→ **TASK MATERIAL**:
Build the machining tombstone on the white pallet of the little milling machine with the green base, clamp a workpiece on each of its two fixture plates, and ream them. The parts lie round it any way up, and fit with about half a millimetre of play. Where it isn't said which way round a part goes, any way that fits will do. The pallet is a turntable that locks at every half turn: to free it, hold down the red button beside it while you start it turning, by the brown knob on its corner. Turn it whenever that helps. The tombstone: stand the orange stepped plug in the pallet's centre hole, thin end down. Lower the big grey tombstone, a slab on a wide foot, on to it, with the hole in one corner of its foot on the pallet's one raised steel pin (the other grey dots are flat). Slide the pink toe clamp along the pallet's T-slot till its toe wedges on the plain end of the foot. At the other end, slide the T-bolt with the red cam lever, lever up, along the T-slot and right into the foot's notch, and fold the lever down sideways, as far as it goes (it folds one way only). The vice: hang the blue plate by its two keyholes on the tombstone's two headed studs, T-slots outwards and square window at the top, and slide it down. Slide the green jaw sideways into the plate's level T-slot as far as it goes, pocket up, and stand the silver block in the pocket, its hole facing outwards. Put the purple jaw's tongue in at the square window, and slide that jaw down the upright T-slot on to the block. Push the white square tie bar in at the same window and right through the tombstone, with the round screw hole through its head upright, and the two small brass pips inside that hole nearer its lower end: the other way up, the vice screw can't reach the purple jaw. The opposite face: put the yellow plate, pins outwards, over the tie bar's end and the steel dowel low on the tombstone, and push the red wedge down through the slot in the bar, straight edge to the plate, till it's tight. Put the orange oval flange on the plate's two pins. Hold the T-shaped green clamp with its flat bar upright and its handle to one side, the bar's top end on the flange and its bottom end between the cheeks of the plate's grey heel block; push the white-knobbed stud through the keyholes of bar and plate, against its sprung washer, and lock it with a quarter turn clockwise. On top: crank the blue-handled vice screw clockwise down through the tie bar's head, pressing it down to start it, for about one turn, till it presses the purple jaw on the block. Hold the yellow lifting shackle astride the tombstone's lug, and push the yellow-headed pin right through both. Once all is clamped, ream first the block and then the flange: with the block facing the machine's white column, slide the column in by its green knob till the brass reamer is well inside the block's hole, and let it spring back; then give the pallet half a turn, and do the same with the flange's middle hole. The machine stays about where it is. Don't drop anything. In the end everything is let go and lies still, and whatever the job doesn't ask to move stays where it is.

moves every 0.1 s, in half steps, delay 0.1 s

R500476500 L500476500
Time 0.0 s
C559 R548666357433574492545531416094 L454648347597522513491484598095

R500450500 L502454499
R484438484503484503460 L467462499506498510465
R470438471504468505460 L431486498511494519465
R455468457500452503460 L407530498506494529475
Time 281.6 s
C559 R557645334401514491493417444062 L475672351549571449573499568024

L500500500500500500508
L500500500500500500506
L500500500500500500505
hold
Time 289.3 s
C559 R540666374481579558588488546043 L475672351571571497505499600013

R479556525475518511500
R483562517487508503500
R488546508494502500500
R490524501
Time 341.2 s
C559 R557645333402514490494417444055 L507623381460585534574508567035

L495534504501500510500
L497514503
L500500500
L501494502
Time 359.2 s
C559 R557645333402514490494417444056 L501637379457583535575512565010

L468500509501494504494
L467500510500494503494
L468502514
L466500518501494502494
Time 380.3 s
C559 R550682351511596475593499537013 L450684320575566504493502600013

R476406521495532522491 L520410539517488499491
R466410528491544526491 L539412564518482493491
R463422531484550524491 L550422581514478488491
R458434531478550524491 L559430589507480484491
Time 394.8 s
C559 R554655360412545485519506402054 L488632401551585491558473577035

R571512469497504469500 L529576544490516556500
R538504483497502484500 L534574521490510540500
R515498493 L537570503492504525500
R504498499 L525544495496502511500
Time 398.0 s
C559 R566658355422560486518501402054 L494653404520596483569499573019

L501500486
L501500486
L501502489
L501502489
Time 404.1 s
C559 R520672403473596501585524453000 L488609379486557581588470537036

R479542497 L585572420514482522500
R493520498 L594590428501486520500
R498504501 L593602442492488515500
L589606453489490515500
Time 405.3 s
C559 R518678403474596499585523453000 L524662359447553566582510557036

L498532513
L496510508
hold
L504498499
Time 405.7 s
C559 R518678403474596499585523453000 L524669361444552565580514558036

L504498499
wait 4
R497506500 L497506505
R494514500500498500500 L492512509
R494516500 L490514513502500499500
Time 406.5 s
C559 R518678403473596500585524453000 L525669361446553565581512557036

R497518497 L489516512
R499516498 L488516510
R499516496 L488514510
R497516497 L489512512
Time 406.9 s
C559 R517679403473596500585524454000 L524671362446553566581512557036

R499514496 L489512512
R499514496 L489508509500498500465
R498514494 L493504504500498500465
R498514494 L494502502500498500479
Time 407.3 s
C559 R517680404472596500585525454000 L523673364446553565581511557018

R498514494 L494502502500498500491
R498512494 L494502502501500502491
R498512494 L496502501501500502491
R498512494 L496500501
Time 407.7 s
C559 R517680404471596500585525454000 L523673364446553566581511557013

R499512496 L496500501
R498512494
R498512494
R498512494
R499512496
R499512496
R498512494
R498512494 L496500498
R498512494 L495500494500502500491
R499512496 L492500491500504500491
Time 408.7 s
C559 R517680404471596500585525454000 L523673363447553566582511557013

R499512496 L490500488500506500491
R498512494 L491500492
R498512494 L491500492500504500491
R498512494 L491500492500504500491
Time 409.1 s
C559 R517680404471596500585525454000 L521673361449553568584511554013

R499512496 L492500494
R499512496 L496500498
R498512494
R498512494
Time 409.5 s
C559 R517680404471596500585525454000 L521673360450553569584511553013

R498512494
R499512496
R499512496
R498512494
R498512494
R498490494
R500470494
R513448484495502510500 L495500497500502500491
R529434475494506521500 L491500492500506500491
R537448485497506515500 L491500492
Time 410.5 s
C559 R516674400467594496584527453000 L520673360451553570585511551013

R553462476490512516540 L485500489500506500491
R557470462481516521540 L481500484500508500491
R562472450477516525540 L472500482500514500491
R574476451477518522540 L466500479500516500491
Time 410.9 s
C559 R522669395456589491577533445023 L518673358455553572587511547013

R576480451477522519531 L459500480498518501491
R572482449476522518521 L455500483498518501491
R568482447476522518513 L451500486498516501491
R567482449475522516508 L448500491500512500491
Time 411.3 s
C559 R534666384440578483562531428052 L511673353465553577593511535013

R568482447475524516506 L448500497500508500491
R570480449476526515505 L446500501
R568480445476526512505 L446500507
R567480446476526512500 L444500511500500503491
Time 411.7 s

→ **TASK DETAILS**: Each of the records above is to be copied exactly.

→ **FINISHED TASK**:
Build the machining tombstone on the white pallet of the little milling machine with the green base, clamp a workpiece on each of its two fixture plates, and ream them. The parts lie round it any way up, and fit with about half a millimetre of play. Where it isn't said which way round a part goes, any way that fits will do. The pallet is a turntable that locks at every half turn: to free it, hold down the red button beside it while you start it turning, by the brown knob on its corner. Turn it whenever that helps. The tombstone: stand the orange stepped plug in the pallet's centre hole, thin end down. Lower the big grey tombstone, a slab on a wide foot, on to it, with the hole in one corner of its foot on the pallet's one raised steel pin (the other grey dots are flat). Slide the pink toe clamp along the pallet's T-slot till its toe wedges on the plain end of the foot. At the other end, slide the T-bolt with the red cam lever, lever up, along the T-slot and right into the foot's notch, and fold the lever down sideways, as far as it goes (it folds one way only). The vice: hang the blue plate by its two keyholes on the tombstone's two headed studs, T-slots outwards and square window at the top, and slide it down. Slide the green jaw sideways into the plate's level T-slot as far as it goes, pocket up, and stand the silver block in the pocket, its hole facing outwards. Put the purple jaw's tongue in at the square window, and slide that jaw down the upright T-slot on to the block. Push the white square tie bar in at the same window and right through the tombstone, with the round screw hole through its head upright, and the two small brass pips inside that hole nearer its lower end: the other way up, the vice screw can't reach the purple jaw. The opposite face: put the yellow plate, pins outwards, over the tie bar's end and the steel dowel low on the tombstone, and push the red wedge down through the slot in the bar, straight edge to the plate, till it's tight. Put the orange oval flange on the plate's two pins. Hold the T-shaped green clamp with its flat bar upright and its handle to one side, the bar's top end on the flange and its bottom end between the cheeks of the plate's grey heel block; push the white-knobbed stud through the keyholes of bar and plate, against its sprung washer, and lock it with a quarter turn clockwise. On top: crank the blue-handled vice screw clockwise down through the tie bar's head, pressing it down to start it, for about one turn, till it presses the purple jaw on the block. Hold the yellow lifting shackle astride the tombstone's lug, and push the yellow-headed pin right through both. Once all is clamped, ream first the block and then the flange: with the block facing the machine's white column, slide the column in by its green knob till the brass reamer is well inside the block's hole, and let it spring back; then give the pallet half a turn, and do the same with the flange's middle hole. The machine stays about where it is. Don't drop anything. In the end everything is let go and lies still, and whatever the job doesn't ask to move stays where it is.

moves every 0.1 s, in half steps, delay 0.1 s

R500476500 L500476500
Time 0.0 s
C559 R548666357433574492545531416094 L454648347597522513491484598095

R500450500 L502454499
R484438484503484503460 L467462499506498510465
R470438471504468505460 L431486498511494519465
R455468457500452503460 L407530498506494529475
Time 281.6 s
C559 R557645334401514491493417444062 L475672351549571449573499568024

L500500500500500500508
L500500500500500500506
L500500500500500500505
hold
Time 289.3 s
C559 R540666374481579558588488546043 L475672351571571497505499600013

R479556525475518511500
R483562517487508503500
R488546508494502500500
R490524501
Time 341.2 s
C559 R557645333402514490494417444055 L507623381460585534574508567035

L495534504501500510500
L497514503
L500500500
L501494502
Time 359.2 s
C559 R557645333402514490494417444056 L501637379457583535575512565010

L468500509501494504494
L467500510500494503494
L468502514
L466500518501494502494
Time 380.3 s
C559 R550682351511596475593499537013 L450684320575566504493502600013

R476406521495532522491 L520410539517488499491
R466410528491544526491 L539412564518482493491
R463422531484550524491 L550422581514478488491
R458434531478550524491 L559430589507480484491
Time 394.8 s
C559 R554655360412545485519506402054 L488632401551585491558473577035

R571512469497504469500 L529576544490516556500
R538504483497502484500 L534574521490510540500
R515498493 L537570503492504525500
R504498499 L525544495496502511500
Time 398.0 s
C559 R566658355422560486518501402054 L494653404520596483569499573019

L501500486
L501500486
L501502489
L501502489
Time 404.1 s
C559 R520672403473596501585524453000 L488609379486557581588470537036

R479542497 L585572420514482522500
R493520498 L594590428501486520500
R498504501 L593602442492488515500
L589606453489490515500
Time 405.3 s
C559 R518678403474596499585523453000 L524662359447553566582510557036

L498532513
L496510508
hold
L504498499
Time 405.7 s
C559 R518678403474596499585523453000 L524669361444552565580514558036

L504498499
wait 4
R497506500 L497506505
R494514500500498500500 L492512509
R494516500 L490514513502500499500
Time 406.5 s
C559 R518678403473596500585524453000 L525669361446553565581512557036

R497518497 L489516512
R499516498 L488516510
R499516496 L488514510
R497516497 L489512512
Time 406.9 s
C559 R517679403473596500585524454000 L524671362446553566581512557036

R499514496 L489512512
R499514496 L489508509500498500465
R498514494 L493504504500498500465
R498514494 L494502502500498500479
Time 407.3 s
C559 R517680404472596500585525454000 L523673364446553565581511557018

R498514494 L494502502500498500491
R498512494 L494502502501500502491
R498512494 L496502501501500502491
R498512494 L496500501
Time 407.7 s
C559 R517680404471596500585525454000 L523673364446553566581511557013

R499512496 L496500501
R498512494
R498512494
R498512494
R499512496
R499512496
R498512494
R498512494 L496500498
R498512494 L495500494500502500491
R499512496 L492500491500504500491
Time 408.7 s
C559 R517680404471596500585525454000 L523673363447553566582511557013

R499512496 L490500488500506500491
R498512494 L491500492
R498512494 L491500492500504500491
R498512494 L491500492500504500491
Time 409.1 s
C559 R517680404471596500585525454000 L521673361449553568584511554013

R499512496 L492500494
R499512496 L496500498
R498512494
R498512494
Time 409.5 s
C559 R517680404471596500585525454000 L521673360450553569584511553013

R498512494
R499512496
R499512496
R498512494
R498512494
R498490494
R500470494
R513448484495502510500 L495500497500502500491
R529434475494506521500 L491500492500506500491
R537448485497506515500 L491500492
Time 410.5 s
C559 R516674400467594496584527453000 L520673360451553570585511551013

R553462476490512516540 L485500489500506500491
R557470462481516521540 L481500484500508500491
R562472450477516525540 L472500482500514500491
R574476451477518522540 L466500479500516500491
Time 410.9 s
C559 R522669395456589491577533445023 L518673358455553572587511547013

R576480451477522519531 L459500480498518501491
R572482449476522518521 L455500483498518501491
R568482447476522518513 L451500486498516501491
R567482449475522516508 L448500491500512500491
Time 411.3 s
C559 R534666384440578483562531428052 L511673353465553577593511535013

R568482447475524516506 L448500497500508500491
R570480449476526515505 L446500501
R568480445476526512505 L446500507
R567480446476526512500 L444500511500500503491
Time 411.7 s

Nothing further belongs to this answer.